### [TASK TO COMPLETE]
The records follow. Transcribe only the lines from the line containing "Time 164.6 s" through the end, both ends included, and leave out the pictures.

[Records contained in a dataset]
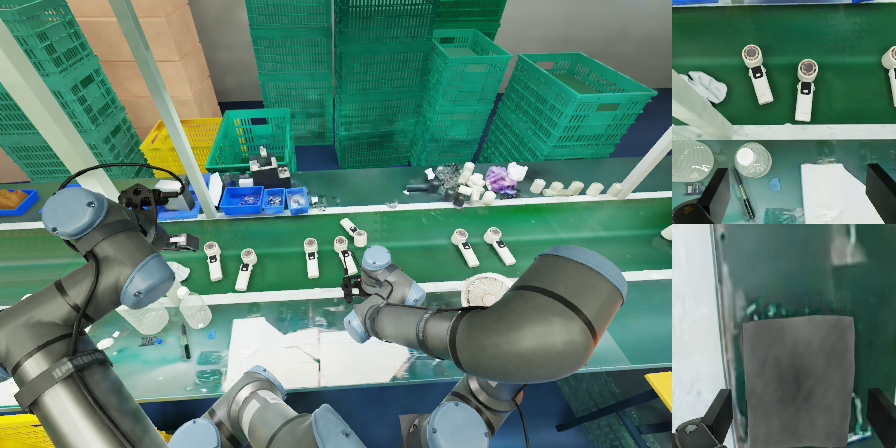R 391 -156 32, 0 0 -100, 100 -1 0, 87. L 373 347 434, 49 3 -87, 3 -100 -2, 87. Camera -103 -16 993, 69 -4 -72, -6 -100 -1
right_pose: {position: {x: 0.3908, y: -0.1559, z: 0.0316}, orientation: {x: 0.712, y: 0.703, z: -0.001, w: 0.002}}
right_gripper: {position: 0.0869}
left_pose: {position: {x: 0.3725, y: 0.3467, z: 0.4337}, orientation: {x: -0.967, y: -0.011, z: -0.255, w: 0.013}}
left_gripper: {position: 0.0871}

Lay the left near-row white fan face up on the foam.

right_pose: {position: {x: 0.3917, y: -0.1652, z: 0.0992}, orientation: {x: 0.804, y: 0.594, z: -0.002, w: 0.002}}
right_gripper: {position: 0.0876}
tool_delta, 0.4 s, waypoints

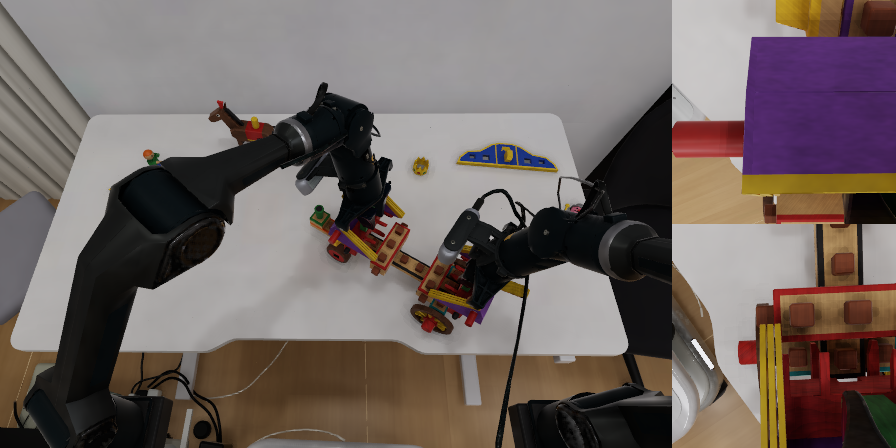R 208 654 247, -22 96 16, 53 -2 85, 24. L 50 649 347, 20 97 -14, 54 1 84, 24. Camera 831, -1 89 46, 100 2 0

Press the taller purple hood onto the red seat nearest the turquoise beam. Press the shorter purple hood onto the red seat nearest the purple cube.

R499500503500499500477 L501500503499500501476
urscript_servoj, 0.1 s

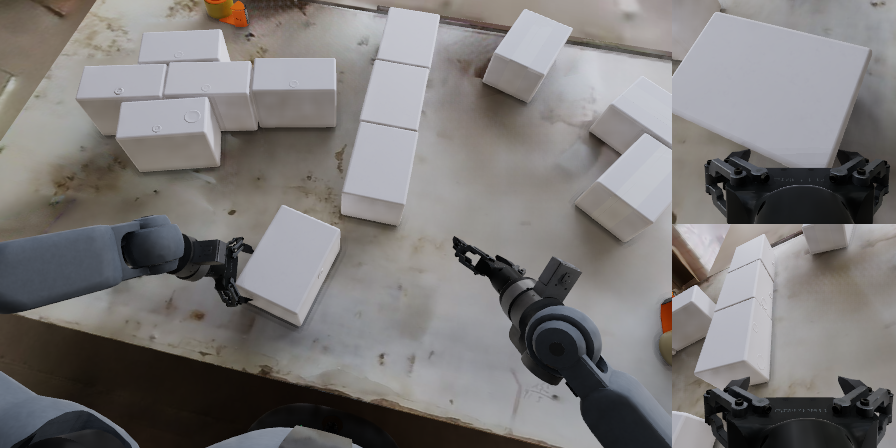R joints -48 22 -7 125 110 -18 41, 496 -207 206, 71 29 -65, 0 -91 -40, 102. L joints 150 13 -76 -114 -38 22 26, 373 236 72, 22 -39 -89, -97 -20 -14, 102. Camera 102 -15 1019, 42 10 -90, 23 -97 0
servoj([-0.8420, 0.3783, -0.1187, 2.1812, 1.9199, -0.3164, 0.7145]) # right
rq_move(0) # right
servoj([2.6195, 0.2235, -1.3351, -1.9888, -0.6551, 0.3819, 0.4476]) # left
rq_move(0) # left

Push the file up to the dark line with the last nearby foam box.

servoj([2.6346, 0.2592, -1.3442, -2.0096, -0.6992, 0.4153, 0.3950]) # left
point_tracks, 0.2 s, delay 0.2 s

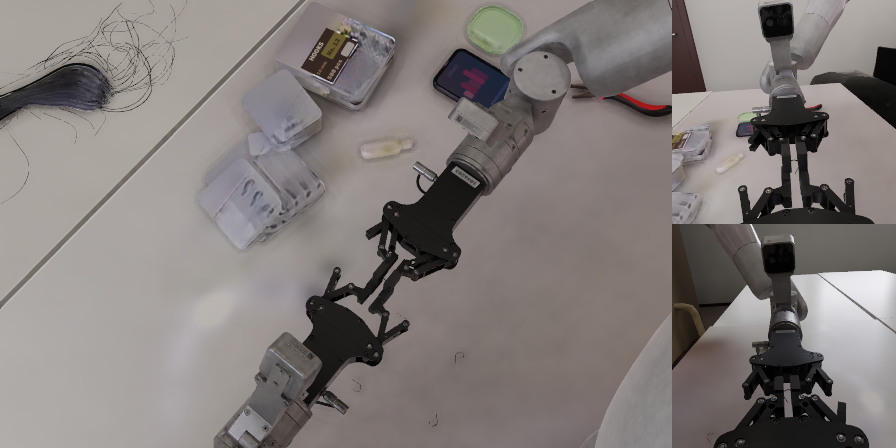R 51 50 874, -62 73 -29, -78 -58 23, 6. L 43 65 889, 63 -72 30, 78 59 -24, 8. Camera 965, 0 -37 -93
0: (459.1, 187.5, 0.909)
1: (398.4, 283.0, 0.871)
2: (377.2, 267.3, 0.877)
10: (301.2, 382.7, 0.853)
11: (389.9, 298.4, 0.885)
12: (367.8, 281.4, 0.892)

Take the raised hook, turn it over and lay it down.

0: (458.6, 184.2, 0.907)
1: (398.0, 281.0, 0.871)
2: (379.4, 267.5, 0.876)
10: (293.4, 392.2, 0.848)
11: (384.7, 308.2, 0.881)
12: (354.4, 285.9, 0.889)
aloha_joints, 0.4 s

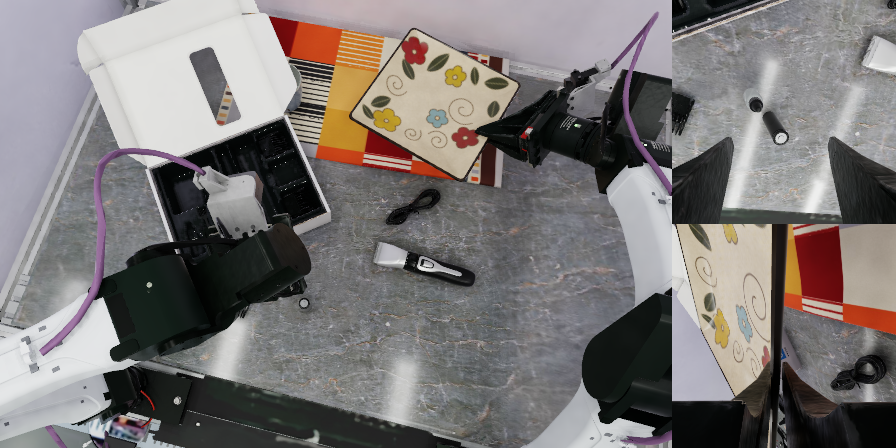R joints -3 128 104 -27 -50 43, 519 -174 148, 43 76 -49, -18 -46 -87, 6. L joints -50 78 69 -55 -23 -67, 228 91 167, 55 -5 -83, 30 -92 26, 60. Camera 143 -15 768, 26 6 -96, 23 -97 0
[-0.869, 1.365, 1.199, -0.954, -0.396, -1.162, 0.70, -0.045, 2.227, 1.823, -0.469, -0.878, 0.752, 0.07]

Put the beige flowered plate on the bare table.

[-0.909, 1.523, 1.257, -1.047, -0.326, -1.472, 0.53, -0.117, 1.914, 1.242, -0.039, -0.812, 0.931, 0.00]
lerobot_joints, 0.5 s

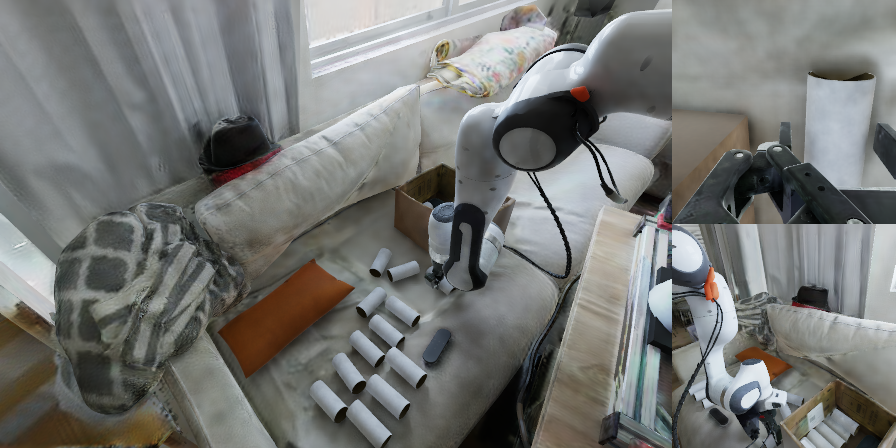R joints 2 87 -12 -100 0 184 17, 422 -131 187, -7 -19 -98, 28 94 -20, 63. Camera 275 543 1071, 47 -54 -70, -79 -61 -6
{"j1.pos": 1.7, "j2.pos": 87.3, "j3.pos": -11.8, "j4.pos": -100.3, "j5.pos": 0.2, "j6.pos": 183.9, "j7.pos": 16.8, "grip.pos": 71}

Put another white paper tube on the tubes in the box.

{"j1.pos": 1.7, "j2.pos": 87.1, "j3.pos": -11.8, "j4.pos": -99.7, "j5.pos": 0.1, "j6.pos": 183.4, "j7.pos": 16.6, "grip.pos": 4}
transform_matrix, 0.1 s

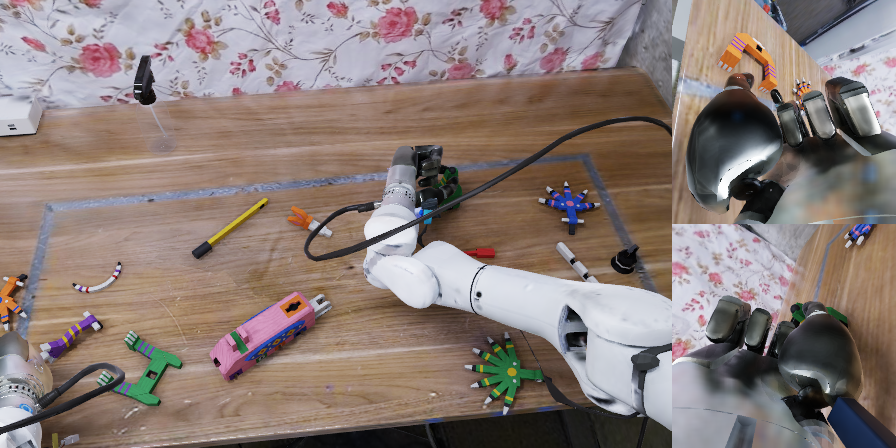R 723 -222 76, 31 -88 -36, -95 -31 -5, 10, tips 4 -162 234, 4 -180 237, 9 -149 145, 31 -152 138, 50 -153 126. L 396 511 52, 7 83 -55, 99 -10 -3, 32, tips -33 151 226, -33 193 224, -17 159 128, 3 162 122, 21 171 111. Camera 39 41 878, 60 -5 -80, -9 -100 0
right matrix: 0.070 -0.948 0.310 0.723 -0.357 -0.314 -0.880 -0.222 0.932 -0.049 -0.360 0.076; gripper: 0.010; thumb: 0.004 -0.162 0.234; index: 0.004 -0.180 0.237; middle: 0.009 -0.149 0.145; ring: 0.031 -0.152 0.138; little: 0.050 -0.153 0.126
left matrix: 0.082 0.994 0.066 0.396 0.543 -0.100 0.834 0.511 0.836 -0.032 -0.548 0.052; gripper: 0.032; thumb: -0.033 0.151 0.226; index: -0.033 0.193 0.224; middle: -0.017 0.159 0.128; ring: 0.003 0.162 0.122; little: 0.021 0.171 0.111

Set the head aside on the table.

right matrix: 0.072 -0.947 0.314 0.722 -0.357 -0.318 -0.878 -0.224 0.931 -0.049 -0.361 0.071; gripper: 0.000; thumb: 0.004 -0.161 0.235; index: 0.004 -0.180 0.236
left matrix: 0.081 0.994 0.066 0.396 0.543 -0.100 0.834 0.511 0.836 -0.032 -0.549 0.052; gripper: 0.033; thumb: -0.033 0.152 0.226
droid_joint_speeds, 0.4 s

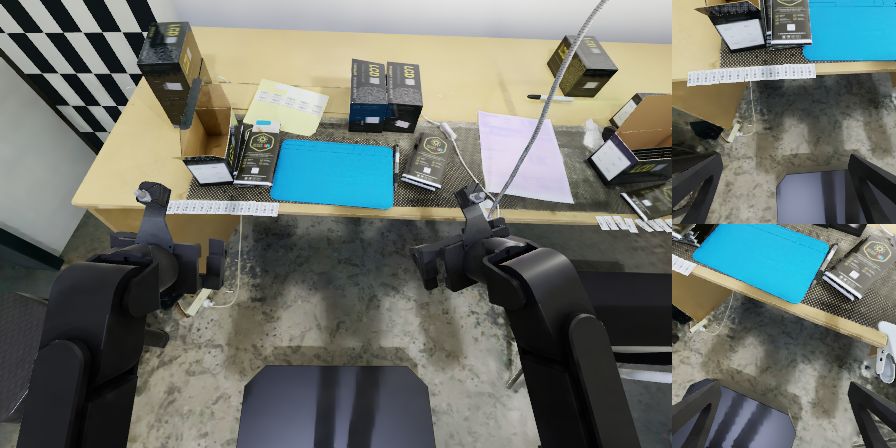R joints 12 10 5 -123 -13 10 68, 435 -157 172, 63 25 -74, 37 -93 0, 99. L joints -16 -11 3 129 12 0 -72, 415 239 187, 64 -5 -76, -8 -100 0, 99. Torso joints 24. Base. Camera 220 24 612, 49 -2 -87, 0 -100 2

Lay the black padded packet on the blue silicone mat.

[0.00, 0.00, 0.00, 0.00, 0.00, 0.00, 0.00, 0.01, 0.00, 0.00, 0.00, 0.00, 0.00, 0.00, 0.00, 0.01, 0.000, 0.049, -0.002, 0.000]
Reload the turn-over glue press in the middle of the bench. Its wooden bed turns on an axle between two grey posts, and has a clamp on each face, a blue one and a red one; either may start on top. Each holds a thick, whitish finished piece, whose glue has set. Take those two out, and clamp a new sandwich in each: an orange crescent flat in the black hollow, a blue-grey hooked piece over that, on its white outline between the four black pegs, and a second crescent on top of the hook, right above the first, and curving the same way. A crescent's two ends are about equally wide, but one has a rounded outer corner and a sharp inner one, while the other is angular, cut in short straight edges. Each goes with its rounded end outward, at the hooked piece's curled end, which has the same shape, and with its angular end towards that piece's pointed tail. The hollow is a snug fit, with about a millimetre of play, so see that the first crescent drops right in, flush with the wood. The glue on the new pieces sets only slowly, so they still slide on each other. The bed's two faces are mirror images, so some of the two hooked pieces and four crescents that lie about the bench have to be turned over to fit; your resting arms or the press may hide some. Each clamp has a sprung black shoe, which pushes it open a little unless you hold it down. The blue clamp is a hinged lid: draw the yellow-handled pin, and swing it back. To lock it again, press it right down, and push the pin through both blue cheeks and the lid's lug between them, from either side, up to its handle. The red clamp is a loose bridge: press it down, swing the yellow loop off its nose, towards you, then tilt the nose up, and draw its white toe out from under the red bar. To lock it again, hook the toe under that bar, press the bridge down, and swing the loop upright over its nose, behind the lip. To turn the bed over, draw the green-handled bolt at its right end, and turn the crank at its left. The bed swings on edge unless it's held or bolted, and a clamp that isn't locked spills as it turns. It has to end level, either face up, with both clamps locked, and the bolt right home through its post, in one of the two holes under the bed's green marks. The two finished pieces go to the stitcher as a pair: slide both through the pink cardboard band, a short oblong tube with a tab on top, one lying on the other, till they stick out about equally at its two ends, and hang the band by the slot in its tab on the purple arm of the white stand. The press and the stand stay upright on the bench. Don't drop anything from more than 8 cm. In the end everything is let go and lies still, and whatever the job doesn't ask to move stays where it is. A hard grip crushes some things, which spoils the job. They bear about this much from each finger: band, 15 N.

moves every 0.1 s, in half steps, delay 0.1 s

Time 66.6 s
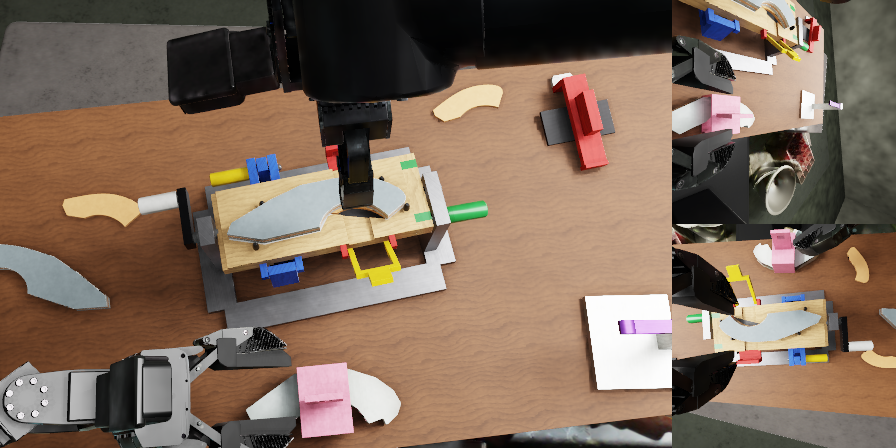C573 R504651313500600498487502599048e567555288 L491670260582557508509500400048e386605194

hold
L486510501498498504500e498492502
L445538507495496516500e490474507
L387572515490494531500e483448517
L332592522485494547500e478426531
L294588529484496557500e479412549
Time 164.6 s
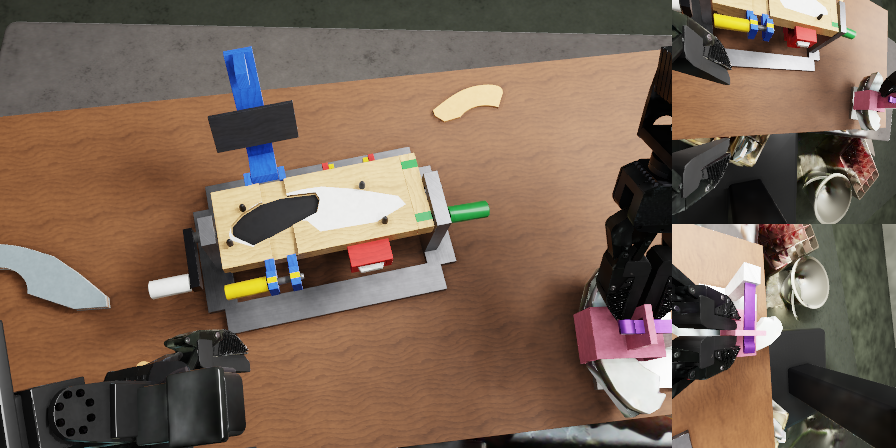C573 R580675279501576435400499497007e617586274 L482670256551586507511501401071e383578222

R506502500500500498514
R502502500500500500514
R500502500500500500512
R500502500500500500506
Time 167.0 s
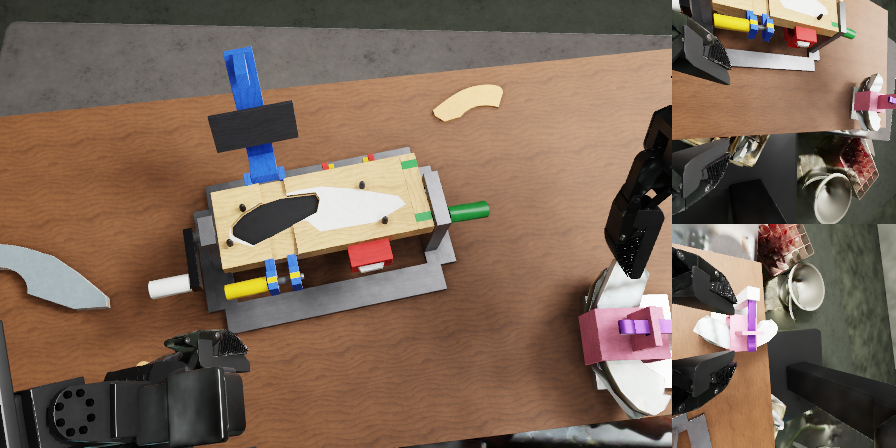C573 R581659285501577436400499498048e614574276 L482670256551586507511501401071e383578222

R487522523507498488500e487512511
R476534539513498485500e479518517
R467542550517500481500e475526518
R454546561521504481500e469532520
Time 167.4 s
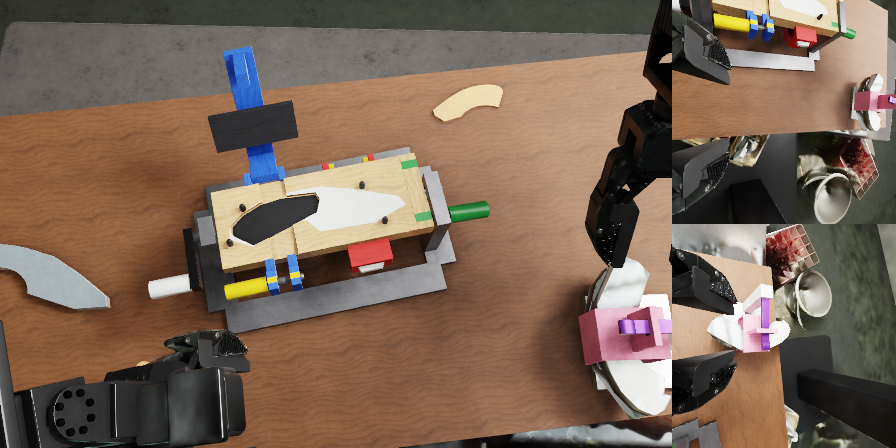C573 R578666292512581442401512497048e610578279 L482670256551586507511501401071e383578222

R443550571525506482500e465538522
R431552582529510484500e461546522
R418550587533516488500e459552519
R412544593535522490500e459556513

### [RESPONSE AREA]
Time 164.6 s
C573 R580675279501576435400499497007e617586274 L482670256551586507511501401071e383578222

R506502500500500498514
R502502500500500500514
R500502500500500500512
R500502500500500500506
Time 167.0 s
C573 R581659285501577436400499498048e614574276 L482670256551586507511501401071e383578222

R487522523507498488500e487512511
R476534539513498485500e479518517
R467542550517500481500e475526518
R454546561521504481500e469532520
Time 167.4 s
C573 R578666292512581442401512497048e610578279 L482670256551586507511501401071e383578222

R443550571525506482500e465538522
R431552582529510484500e461546522
R418550587533516488500e459552519
R412544593535522490500e459556513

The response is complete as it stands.